O compromisso de trabalhar com pequenos produtores começou com Gabrielle Chanel. Cada um, com o seu próprio artesanato, contribuiu para muitos dos emblemas icônicos da marca. As camélias de 16 pétalas da Chanel são criadas exclusivamente pela casa de Lemarié desde os anos 1960, enquanto o sapateiro Massaro está por trás dos sapatos bicolores desde 1957. Outro símbolo importantíssimo da grife são os chapéus, fornecidos pela Maison Michel. Um laboratório criativo em evolução constante, a Maison Michel foi fundada em 1936 por Auguste Michel. Mas foi em 1968, com a chegada de dois talentosos chapeleiros, Pierre e Claudine Debard, que o sucesso foi alcançado de vez e a oficina passou a produzir itens para as principais marcas. Em 1975, Pierre Debard teve a ideia de reviver as máquinas Weissman, que permitem a montagem dos chapéus como se fazia antigamente, usando o ponto invisível, ou seja, sem a costura aparente. Isso possibilitou que eles pudessem responder às rigorosas demandas da alta-costura, que exigem um produto com o acabamento perfeito. Em 1983, Karl Lagerfeld começou a contar com a marca para dar vida às suas ideias engenhosas nos desfiles da Chanel.

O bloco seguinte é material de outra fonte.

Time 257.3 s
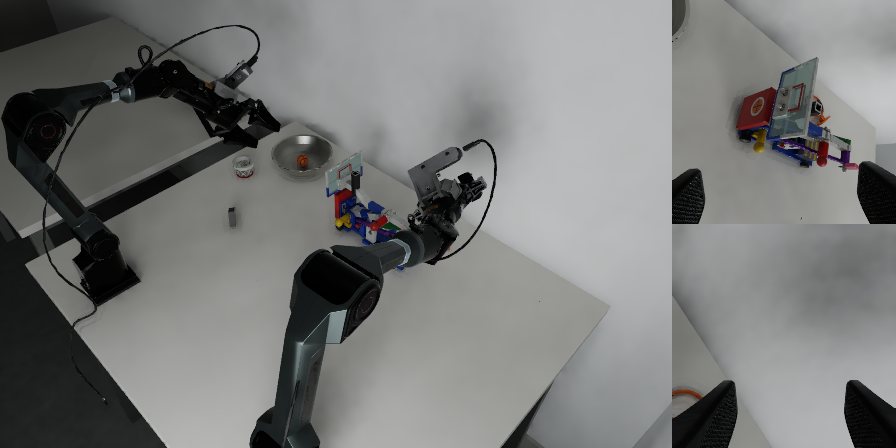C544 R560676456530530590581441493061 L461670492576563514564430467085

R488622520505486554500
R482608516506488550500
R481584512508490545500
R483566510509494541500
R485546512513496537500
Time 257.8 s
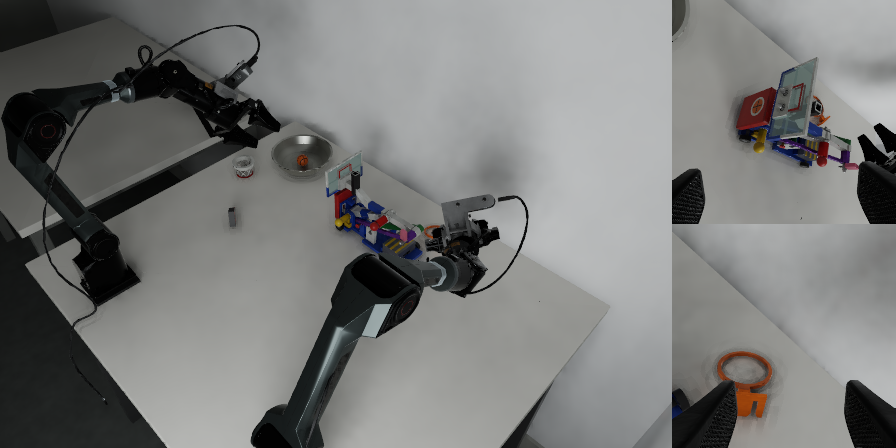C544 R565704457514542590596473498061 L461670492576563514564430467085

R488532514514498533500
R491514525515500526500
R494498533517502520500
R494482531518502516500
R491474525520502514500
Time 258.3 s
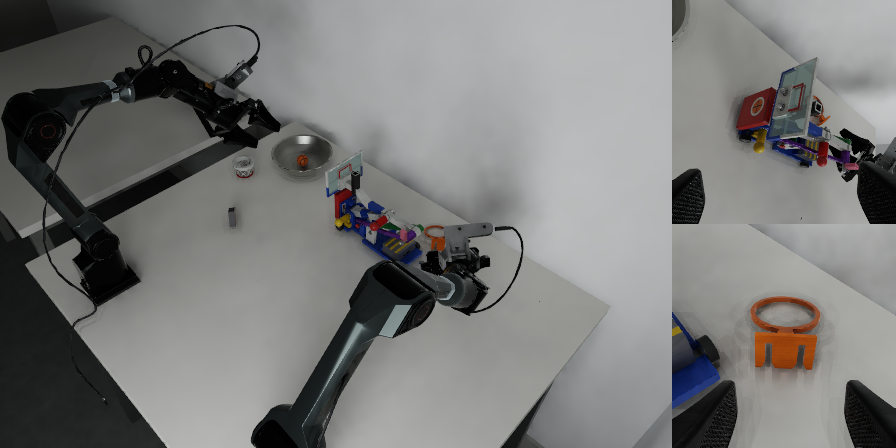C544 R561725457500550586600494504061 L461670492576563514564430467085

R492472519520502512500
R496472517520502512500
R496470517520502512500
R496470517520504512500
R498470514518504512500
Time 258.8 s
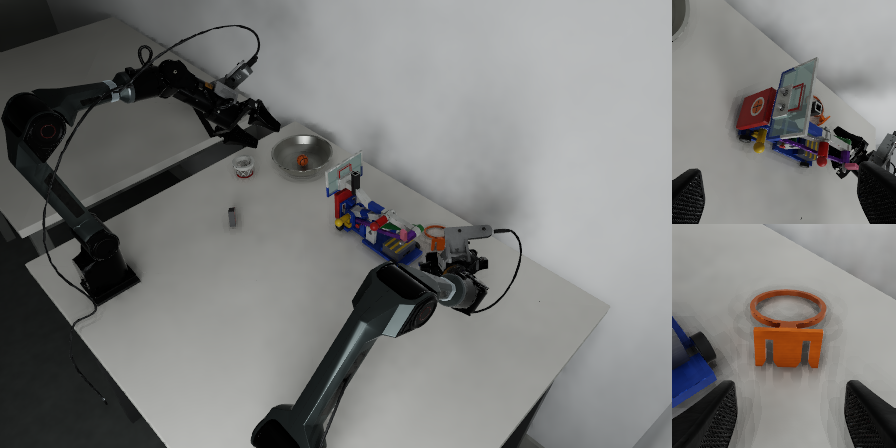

Rica em uma tradição excepcional, a Maison Michel conservou um tesouro de mais de 3 mil blocos de chapéus perfeitamente ovais e uma impressionante reserva de modelagens e feltros antigos – praticamente todos os segredos do comércio de chapeleiros e chapelarias estão nas mãos desses artesãos especializados. Ao adquirir a Maison Michel em 1997, foi esse savoir-faire único que a Chanel queria manter e preservar, além de colocar a marca em direção ao futuro.

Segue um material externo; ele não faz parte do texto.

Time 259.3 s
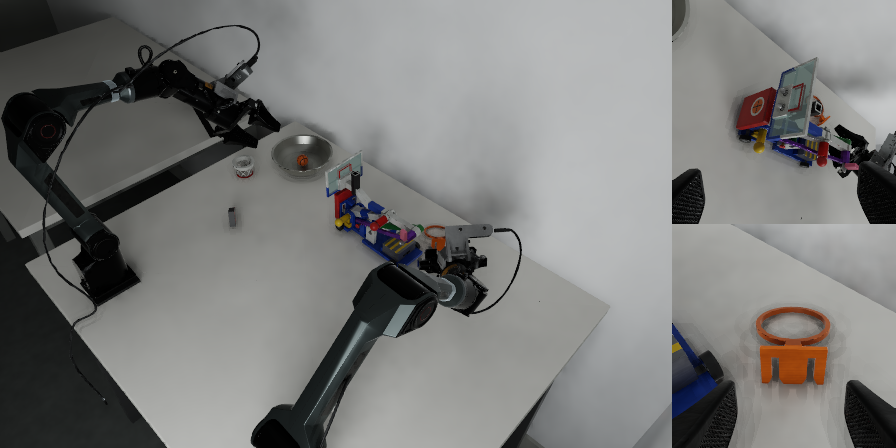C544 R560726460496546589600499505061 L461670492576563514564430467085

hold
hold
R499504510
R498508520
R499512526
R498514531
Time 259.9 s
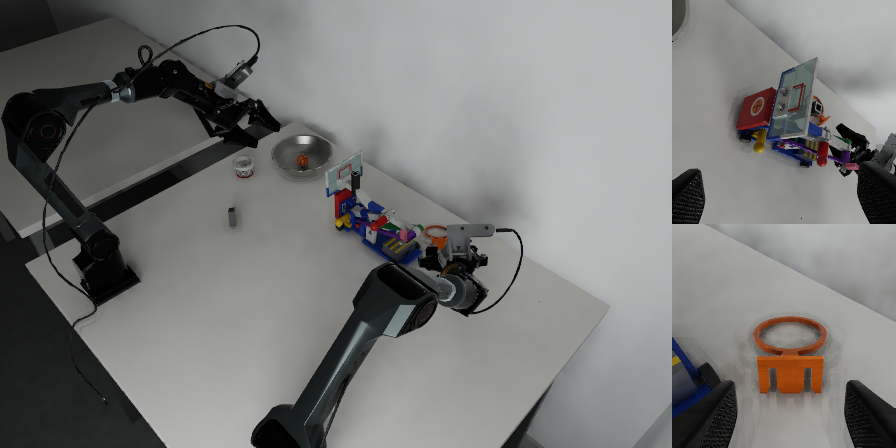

Desde 2006, a Maison Michel oferece produtos com o seu próprio nome e tem conquistado fashionistas mundo afora. Priscilla Royer, diretora artística desde o inverno de 2015, realiza uma reflexão pragmática sobre o chapéu, orientada para o indivíduo e seu próprio estilo. As criações da Maison Michel combinam inovação tecnológica, referências culturais e históricas com a usabilidade e o culto à atitude.